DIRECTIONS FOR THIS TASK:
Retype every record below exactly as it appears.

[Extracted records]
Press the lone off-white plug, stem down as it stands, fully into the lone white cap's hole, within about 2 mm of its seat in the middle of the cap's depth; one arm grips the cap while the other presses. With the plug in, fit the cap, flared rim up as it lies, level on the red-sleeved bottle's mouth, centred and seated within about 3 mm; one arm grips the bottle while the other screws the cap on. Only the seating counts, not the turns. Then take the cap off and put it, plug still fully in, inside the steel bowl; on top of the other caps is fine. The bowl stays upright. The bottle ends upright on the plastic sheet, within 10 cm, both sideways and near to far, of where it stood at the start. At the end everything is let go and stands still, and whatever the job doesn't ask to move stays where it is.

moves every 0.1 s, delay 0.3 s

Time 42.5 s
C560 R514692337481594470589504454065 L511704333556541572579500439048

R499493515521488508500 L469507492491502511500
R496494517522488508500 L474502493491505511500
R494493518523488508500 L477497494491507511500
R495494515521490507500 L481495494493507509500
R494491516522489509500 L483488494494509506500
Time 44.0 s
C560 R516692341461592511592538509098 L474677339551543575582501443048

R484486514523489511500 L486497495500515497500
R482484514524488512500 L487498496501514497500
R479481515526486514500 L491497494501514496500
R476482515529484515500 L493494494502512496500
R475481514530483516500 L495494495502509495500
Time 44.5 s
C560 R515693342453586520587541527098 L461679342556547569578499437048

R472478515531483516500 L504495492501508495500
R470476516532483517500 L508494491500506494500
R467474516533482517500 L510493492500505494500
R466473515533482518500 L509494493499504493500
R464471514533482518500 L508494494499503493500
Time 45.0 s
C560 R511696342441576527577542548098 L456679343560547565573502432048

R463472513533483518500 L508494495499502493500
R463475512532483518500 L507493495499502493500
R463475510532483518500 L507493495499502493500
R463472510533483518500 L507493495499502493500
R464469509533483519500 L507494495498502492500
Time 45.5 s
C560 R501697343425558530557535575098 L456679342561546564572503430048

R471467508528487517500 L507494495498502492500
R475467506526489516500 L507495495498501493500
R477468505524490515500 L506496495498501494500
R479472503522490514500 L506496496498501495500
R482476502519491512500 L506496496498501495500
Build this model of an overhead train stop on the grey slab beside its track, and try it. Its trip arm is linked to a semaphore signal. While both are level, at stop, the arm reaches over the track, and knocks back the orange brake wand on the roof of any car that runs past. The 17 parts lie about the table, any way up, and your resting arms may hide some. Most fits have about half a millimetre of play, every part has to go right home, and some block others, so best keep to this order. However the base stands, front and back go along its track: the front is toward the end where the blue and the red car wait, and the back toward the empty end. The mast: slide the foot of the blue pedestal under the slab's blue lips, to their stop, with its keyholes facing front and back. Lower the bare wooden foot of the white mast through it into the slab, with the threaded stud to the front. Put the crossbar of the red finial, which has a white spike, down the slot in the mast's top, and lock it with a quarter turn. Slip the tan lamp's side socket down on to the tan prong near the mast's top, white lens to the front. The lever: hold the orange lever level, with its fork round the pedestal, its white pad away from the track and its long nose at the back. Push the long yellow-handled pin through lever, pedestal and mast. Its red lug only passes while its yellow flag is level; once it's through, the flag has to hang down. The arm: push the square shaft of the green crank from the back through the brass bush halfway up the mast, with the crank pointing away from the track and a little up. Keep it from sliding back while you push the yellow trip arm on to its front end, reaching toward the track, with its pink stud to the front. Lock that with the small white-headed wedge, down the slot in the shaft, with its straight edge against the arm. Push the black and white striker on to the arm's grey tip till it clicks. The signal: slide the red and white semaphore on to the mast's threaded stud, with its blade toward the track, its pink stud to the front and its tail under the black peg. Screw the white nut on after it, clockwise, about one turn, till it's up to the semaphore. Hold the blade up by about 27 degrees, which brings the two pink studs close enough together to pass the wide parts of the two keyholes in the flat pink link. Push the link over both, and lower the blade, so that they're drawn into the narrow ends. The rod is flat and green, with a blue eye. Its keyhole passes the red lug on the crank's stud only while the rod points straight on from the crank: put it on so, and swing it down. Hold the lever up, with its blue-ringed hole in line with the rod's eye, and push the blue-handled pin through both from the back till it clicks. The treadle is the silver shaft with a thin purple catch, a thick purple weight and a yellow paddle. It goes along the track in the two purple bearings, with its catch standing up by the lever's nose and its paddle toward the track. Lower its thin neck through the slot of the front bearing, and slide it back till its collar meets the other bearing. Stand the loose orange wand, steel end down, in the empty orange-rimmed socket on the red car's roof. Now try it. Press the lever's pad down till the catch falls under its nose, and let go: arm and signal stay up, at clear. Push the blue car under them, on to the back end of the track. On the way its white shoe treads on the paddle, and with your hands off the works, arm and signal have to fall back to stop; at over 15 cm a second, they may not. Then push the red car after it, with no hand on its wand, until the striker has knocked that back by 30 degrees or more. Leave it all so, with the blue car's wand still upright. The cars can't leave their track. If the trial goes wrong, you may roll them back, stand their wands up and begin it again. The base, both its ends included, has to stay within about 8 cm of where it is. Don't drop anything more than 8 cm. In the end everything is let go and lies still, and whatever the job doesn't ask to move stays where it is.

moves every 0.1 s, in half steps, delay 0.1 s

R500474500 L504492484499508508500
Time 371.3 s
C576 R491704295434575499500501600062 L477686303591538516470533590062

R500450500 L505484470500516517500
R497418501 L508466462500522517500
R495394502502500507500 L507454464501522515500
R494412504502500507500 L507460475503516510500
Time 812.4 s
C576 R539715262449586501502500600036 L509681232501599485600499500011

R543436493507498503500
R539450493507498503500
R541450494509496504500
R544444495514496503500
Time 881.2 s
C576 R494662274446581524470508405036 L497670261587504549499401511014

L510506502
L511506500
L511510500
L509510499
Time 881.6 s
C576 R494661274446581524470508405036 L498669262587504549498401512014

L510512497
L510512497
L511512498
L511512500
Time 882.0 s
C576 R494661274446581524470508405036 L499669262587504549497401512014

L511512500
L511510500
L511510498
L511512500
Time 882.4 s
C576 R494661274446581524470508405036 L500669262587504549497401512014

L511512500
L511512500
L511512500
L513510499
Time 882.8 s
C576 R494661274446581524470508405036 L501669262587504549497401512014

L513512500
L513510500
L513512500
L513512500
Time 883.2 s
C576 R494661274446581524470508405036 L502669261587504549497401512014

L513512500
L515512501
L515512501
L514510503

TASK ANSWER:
Press the lone off-white plug, stem down as it stands, fully into the lone white cap's hole, within about 2 mm of its seat in the middle of the cap's depth; one arm grips the cap while the other presses. With the plug in, fit the cap, flared rim up as it lies, level on the red-sleeved bottle's mouth, centred and seated within about 3 mm; one arm grips the bottle while the other screws the cap on. Only the seating counts, not the turns. Then take the cap off and put it, plug still fully in, inside the steel bowl; on top of the other caps is fine. The bowl stays upright. The bottle ends upright on the plastic sheet, within 10 cm, both sideways and near to far, of where it stood at the start. At the end everything is let go and stands still, and whatever the job doesn't ask to move stays where it is.

moves every 0.1 s, delay 0.3 s

Time 42.5 s
C560 R514692337481594470589504454065 L511704333556541572579500439048

R499493515521488508500 L469507492491502511500
R496494517522488508500 L474502493491505511500
R494493518523488508500 L477497494491507511500
R495494515521490507500 L481495494493507509500
R494491516522489509500 L483488494494509506500
Time 44.0 s
C560 R516692341461592511592538509098 L474677339551543575582501443048

R484486514523489511500 L486497495500515497500
R482484514524488512500 L487498496501514497500
R479481515526486514500 L491497494501514496500
R476482515529484515500 L493494494502512496500
R475481514530483516500 L495494495502509495500
Time 44.5 s
C560 R515693342453586520587541527098 L461679342556547569578499437048

R472478515531483516500 L504495492501508495500
R470476516532483517500 L508494491500506494500
R467474516533482517500 L510493492500505494500
R466473515533482518500 L509494493499504493500
R464471514533482518500 L508494494499503493500
Time 45.0 s
C560 R511696342441576527577542548098 L456679343560547565573502432048

R463472513533483518500 L508494495499502493500
R463475512532483518500 L507493495499502493500
R463475510532483518500 L507493495499502493500
R463472510533483518500 L507493495499502493500
R464469509533483519500 L507494495498502492500
Time 45.5 s
C560 R501697343425558530557535575098 L456679342561546564572503430048

R471467508528487517500 L507494495498502492500
R475467506526489516500 L507495495498501493500
R477468505524490515500 L506496495498501494500
R479472503522490514500 L506496496498501495500
R482476502519491512500 L506496496498501495500
Build this model of an overhead train stop on the grey slab beside its track, and try it. Its trip arm is linked to a semaphore signal. While both are level, at stop, the arm reaches over the track, and knocks back the orange brake wand on the roof of any car that runs past. The 17 parts lie about the table, any way up, and your resting arms may hide some. Most fits have about half a millimetre of play, every part has to go right home, and some block others, so best keep to this order. However the base stands, front and back go along its track: the front is toward the end where the blue and the red car wait, and the back toward the empty end. The mast: slide the foot of the blue pedestal under the slab's blue lips, to their stop, with its keyholes facing front and back. Lower the bare wooden foot of the white mast through it into the slab, with the threaded stud to the front. Put the crossbar of the red finial, which has a white spike, down the slot in the mast's top, and lock it with a quarter turn. Slip the tan lamp's side socket down on to the tan prong near the mast's top, white lens to the front. The lever: hold the orange lever level, with its fork round the pedestal, its white pad away from the track and its long nose at the back. Push the long yellow-handled pin through lever, pedestal and mast. Its red lug only passes while its yellow flag is level; once it's through, the flag has to hang down. The arm: push the square shaft of the green crank from the back through the brass bush halfway up the mast, with the crank pointing away from the track and a little up. Keep it from sliding back while you push the yellow trip arm on to its front end, reaching toward the track, with its pink stud to the front. Lock that with the small white-headed wedge, down the slot in the shaft, with its straight edge against the arm. Push the black and white striker on to the arm's grey tip till it clicks. The signal: slide the red and white semaphore on to the mast's threaded stud, with its blade toward the track, its pink stud to the front and its tail under the black peg. Screw the white nut on after it, clockwise, about one turn, till it's up to the semaphore. Hold the blade up by about 27 degrees, which brings the two pink studs close enough together to pass the wide parts of the two keyholes in the flat pink link. Push the link over both, and lower the blade, so that they're drawn into the narrow ends. The rod is flat and green, with a blue eye. Its keyhole passes the red lug on the crank's stud only while the rod points straight on from the crank: put it on so, and swing it down. Hold the lever up, with its blue-ringed hole in line with the rod's eye, and push the blue-handled pin through both from the back till it clicks. The treadle is the silver shaft with a thin purple catch, a thick purple weight and a yellow paddle. It goes along the track in the two purple bearings, with its catch standing up by the lever's nose and its paddle toward the track. Lower its thin neck through the slot of the front bearing, and slide it back till its collar meets the other bearing. Stand the loose orange wand, steel end down, in the empty orange-rimmed socket on the red car's roof. Now try it. Press the lever's pad down till the catch falls under its nose, and let go: arm and signal stay up, at clear. Push the blue car under them, on to the back end of the track. On the way its white shoe treads on the paddle, and with your hands off the works, arm and signal have to fall back to stop; at over 15 cm a second, they may not. Then push the red car after it, with no hand on its wand, until the striker has knocked that back by 30 degrees or more. Leave it all so, with the blue car's wand still upright. The cars can't leave their track. If the trial goes wrong, you may roll them back, stand their wands up and begin it again. The base, both its ends included, has to stay within about 8 cm of where it is. Don't drop anything more than 8 cm. In the end everything is let go and lies still, and whatever the job doesn't ask to move stays where it is.

moves every 0.1 s, in half steps, delay 0.1 s

R500474500 L504492484499508508500
Time 371.3 s
C576 R491704295434575499500501600062 L477686303591538516470533590062

R500450500 L505484470500516517500
R497418501 L508466462500522517500
R495394502502500507500 L507454464501522515500
R494412504502500507500 L507460475503516510500
Time 812.4 s
C576 R539715262449586501502500600036 L509681232501599485600499500011

R543436493507498503500
R539450493507498503500
R541450494509496504500
R544444495514496503500
Time 881.2 s
C576 R494662274446581524470508405036 L497670261587504549499401511014

L510506502
L511506500
L511510500
L509510499
Time 881.6 s
C576 R494661274446581524470508405036 L498669262587504549498401512014

L510512497
L510512497
L511512498
L511512500
Time 882.0 s
C576 R494661274446581524470508405036 L499669262587504549497401512014

L511512500
L511510500
L511510498
L511512500
Time 882.4 s
C576 R494661274446581524470508405036 L500669262587504549497401512014

L511512500
L511512500
L511512500
L513510499
Time 882.8 s
C576 R494661274446581524470508405036 L501669262587504549497401512014

L513512500
L513510500
L513512500
L513512500
Time 883.2 s
C576 R494661274446581524470508405036 L502669261587504549497401512014

L513512500
L515512501
L515512501
L514510503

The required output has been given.